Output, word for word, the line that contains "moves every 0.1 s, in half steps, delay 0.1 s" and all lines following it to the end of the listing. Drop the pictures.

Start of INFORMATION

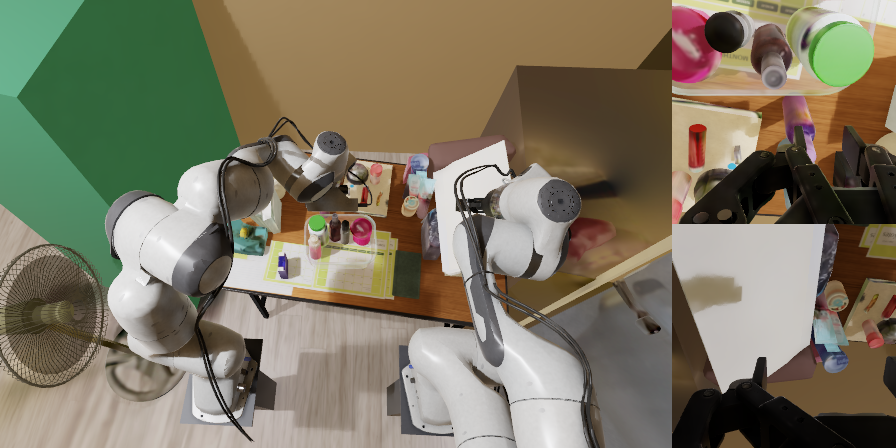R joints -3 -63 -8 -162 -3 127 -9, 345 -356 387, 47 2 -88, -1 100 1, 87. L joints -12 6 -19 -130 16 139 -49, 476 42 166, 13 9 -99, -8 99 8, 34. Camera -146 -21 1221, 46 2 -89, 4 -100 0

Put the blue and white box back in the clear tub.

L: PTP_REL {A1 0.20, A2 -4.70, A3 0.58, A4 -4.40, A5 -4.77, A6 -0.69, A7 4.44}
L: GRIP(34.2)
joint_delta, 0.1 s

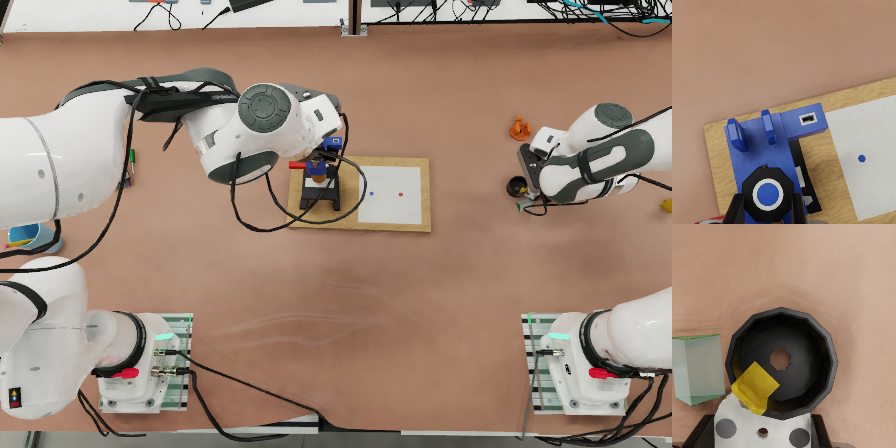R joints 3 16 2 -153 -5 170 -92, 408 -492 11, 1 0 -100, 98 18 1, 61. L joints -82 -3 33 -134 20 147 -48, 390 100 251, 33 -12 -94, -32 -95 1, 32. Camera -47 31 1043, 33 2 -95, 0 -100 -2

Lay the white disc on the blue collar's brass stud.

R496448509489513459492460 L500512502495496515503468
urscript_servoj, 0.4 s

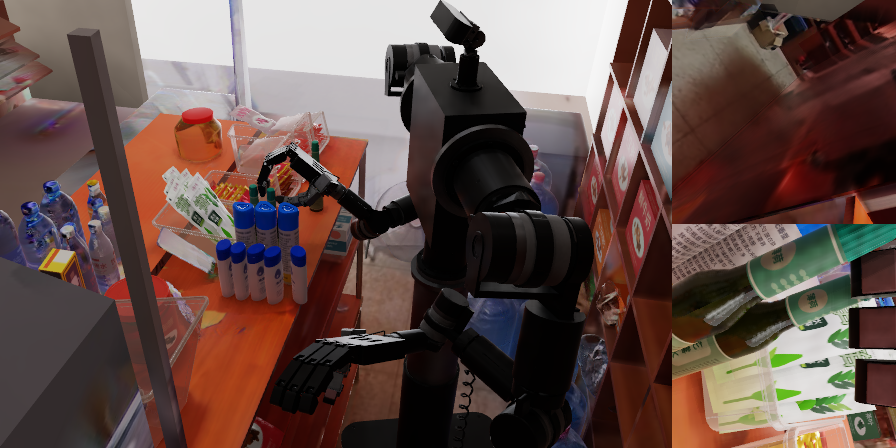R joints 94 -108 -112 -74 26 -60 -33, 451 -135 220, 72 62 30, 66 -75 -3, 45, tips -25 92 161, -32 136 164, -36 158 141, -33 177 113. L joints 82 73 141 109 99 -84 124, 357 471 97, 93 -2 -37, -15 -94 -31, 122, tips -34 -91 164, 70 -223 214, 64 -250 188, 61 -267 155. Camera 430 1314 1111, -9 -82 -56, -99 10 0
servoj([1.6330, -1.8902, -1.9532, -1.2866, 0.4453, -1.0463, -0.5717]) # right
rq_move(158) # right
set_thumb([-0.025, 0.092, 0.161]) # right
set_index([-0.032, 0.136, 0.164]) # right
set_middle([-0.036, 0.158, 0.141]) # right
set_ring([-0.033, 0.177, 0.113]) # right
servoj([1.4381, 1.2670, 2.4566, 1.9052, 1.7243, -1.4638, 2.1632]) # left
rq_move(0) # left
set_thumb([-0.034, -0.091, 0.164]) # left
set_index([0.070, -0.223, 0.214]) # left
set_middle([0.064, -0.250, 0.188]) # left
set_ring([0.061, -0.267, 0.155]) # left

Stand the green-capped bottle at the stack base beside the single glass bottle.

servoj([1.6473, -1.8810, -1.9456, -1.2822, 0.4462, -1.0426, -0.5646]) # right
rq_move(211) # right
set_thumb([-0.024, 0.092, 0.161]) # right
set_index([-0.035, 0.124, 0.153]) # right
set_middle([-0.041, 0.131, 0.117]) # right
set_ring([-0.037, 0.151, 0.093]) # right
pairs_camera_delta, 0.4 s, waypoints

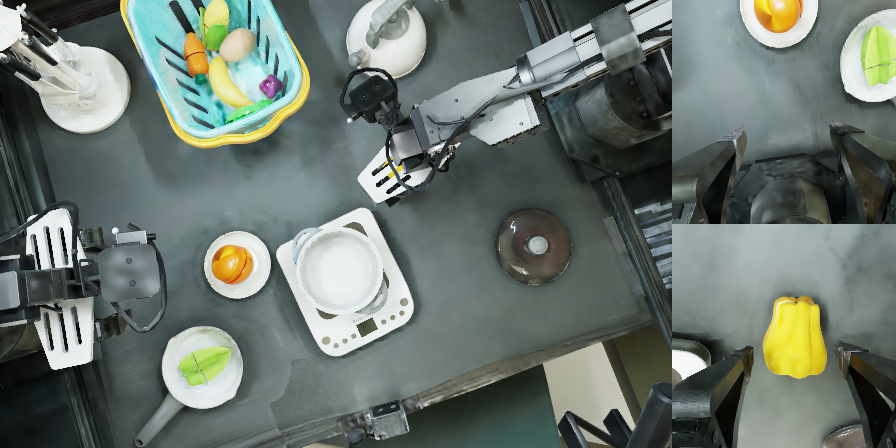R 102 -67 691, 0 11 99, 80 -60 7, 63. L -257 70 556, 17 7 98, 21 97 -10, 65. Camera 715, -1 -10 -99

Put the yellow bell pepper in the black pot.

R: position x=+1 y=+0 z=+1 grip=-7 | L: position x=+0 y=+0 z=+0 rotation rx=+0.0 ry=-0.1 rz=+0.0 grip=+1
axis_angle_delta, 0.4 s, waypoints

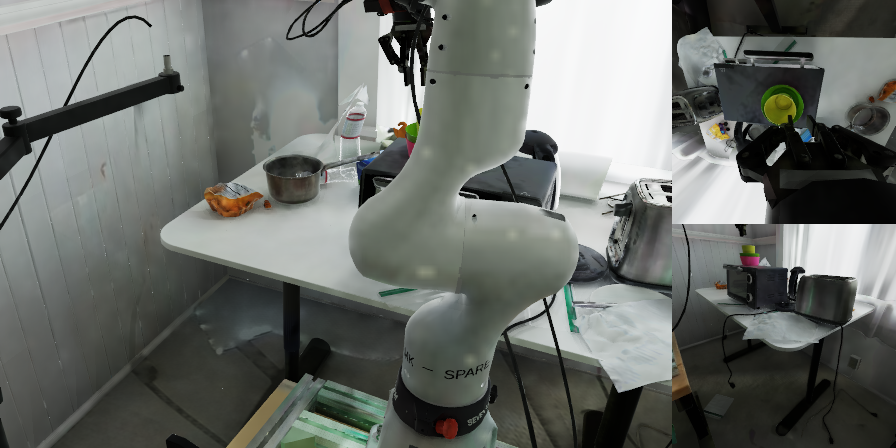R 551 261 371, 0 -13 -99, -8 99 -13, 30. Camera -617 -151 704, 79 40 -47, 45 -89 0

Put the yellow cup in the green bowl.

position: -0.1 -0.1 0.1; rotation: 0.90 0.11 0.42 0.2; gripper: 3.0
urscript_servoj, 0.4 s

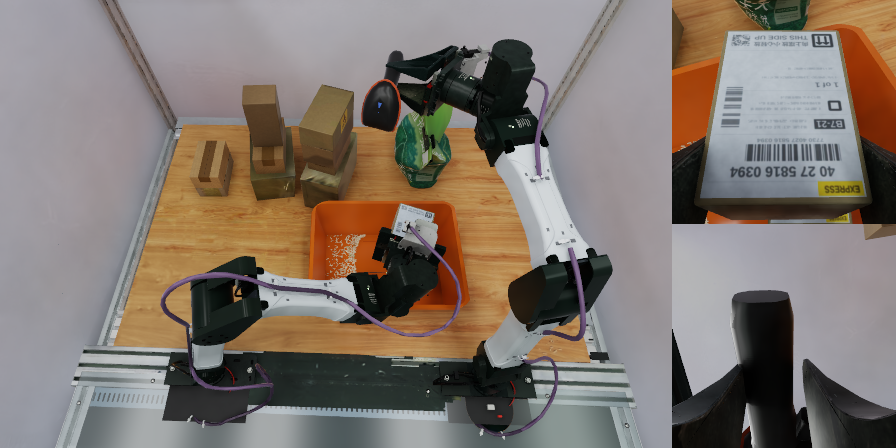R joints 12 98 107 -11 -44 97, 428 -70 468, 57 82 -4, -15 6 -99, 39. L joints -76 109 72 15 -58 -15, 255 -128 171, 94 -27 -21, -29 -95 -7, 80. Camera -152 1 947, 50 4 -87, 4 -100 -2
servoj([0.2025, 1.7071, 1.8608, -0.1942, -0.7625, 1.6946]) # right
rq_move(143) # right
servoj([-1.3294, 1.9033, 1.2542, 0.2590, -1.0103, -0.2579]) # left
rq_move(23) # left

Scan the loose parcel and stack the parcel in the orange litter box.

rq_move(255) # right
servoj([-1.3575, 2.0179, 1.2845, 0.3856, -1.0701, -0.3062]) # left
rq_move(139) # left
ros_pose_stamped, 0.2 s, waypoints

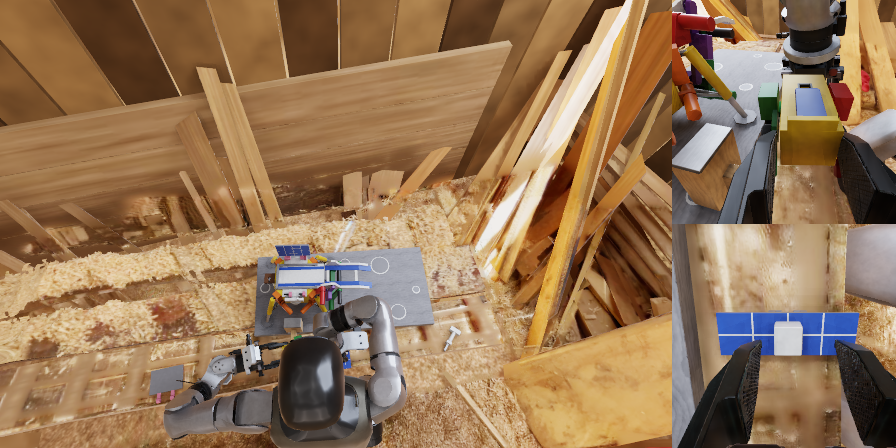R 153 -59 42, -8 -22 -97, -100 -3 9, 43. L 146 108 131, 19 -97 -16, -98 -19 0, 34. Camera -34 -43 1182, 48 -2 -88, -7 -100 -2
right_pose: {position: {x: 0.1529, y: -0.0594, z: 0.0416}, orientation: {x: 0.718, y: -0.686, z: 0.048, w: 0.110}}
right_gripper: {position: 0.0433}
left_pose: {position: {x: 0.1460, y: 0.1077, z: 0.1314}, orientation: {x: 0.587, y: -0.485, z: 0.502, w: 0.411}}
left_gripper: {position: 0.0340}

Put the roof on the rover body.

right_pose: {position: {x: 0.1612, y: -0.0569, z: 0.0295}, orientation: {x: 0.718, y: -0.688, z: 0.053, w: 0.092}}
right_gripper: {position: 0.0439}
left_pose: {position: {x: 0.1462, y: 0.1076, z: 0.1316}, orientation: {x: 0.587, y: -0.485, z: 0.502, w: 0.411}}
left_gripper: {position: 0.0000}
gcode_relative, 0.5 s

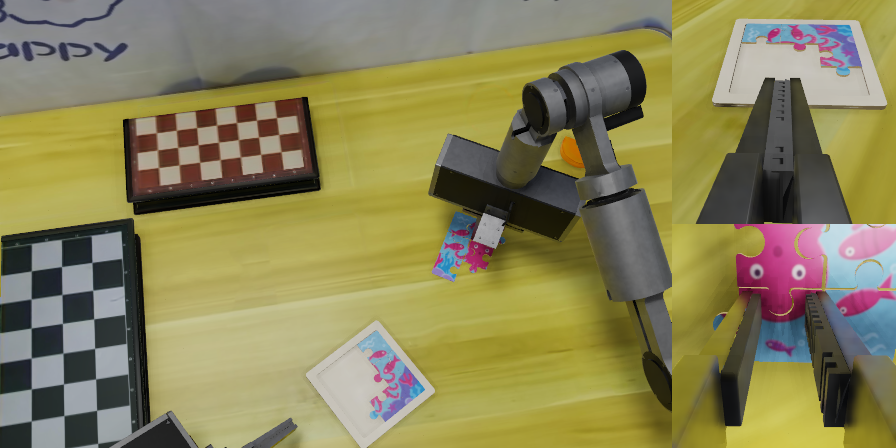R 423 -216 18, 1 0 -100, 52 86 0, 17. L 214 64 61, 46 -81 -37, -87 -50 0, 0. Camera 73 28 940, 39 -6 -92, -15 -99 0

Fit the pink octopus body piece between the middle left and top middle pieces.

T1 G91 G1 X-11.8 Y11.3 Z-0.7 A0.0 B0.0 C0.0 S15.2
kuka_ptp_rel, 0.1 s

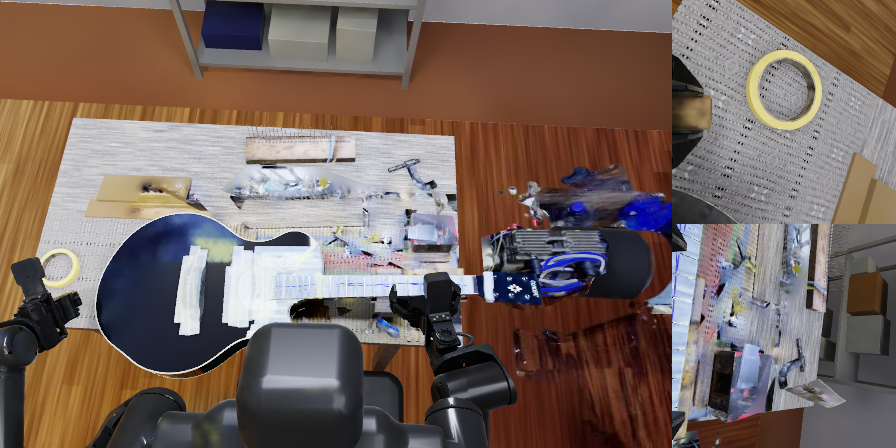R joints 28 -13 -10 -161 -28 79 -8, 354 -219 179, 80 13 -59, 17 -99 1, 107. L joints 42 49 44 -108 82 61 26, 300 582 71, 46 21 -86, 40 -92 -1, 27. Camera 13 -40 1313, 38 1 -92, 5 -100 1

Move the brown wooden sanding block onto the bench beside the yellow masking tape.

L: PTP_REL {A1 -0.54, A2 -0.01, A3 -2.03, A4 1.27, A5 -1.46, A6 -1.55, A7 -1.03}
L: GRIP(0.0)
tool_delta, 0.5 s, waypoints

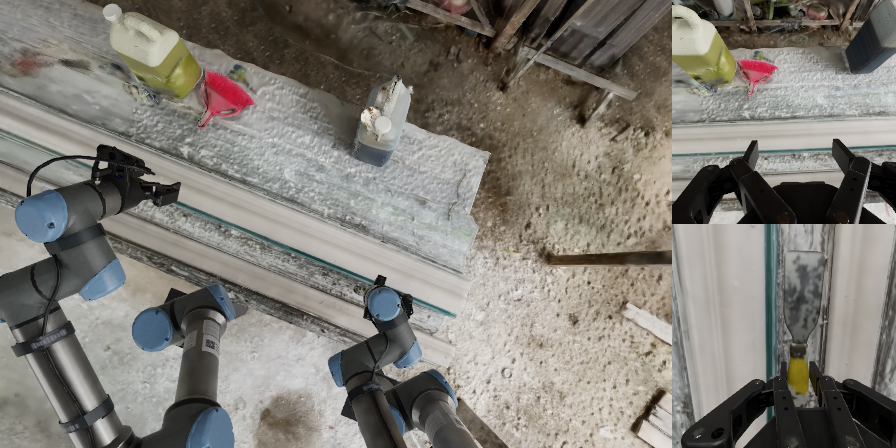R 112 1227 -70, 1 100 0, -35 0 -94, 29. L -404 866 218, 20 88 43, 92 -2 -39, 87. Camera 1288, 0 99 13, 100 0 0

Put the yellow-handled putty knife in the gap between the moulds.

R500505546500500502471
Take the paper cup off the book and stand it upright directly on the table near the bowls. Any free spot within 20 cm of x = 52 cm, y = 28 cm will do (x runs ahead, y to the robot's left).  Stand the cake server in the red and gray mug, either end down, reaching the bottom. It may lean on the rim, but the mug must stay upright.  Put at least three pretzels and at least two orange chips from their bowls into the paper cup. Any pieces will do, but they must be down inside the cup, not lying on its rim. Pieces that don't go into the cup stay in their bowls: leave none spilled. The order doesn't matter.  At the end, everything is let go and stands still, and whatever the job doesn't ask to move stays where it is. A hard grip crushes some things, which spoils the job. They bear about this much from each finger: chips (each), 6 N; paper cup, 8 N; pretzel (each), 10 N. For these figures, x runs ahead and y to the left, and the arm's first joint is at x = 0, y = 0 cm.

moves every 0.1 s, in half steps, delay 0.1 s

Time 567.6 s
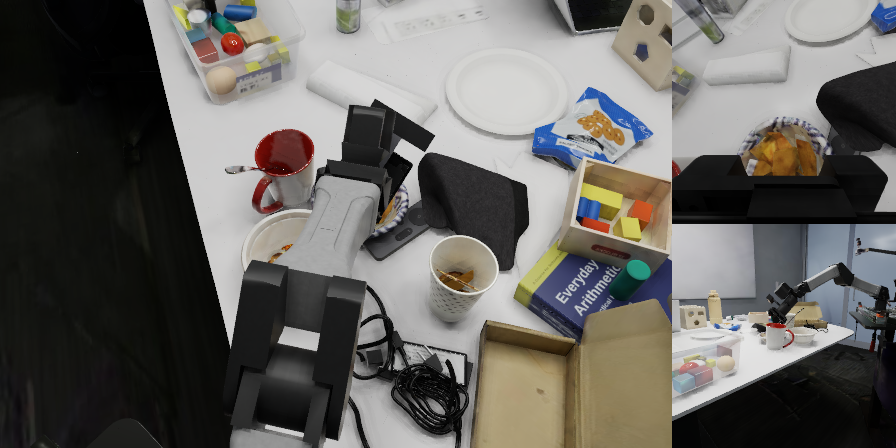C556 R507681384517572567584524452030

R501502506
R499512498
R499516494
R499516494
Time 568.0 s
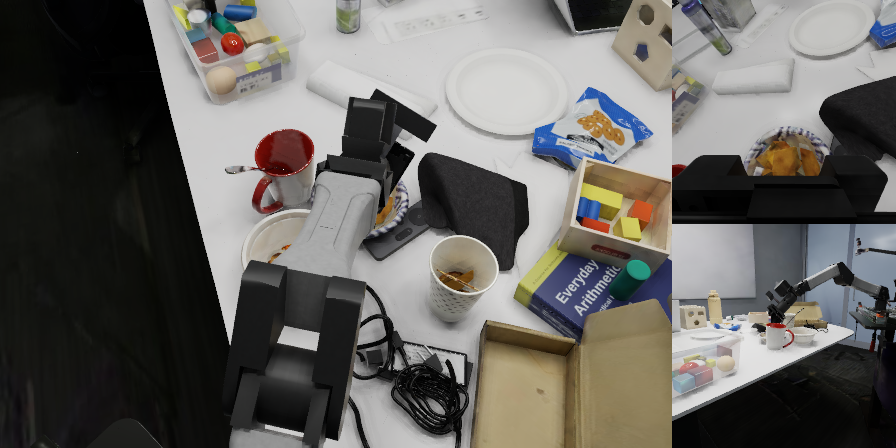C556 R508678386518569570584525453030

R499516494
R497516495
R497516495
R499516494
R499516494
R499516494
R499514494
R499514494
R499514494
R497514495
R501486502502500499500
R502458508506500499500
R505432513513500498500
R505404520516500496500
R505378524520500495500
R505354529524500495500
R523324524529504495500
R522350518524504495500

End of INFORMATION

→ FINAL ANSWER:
moves every 0.1 s, in half steps, delay 0.1 s

Time 567.6 s
C556 R507681384517572567584524452030

R501502506
R499512498
R499516494
R499516494
Time 568.0 s
C556 R508678386518569570584525453030

R499516494
R497516495
R497516495
R499516494
R499516494
R499516494
R499514494
R499514494
R499514494
R497514495
R501486502502500499500
R502458508506500499500
R505432513513500498500
R505404520516500496500
R505378524520500495500
R505354529524500495500
R523324524529504495500
R522350518524504495500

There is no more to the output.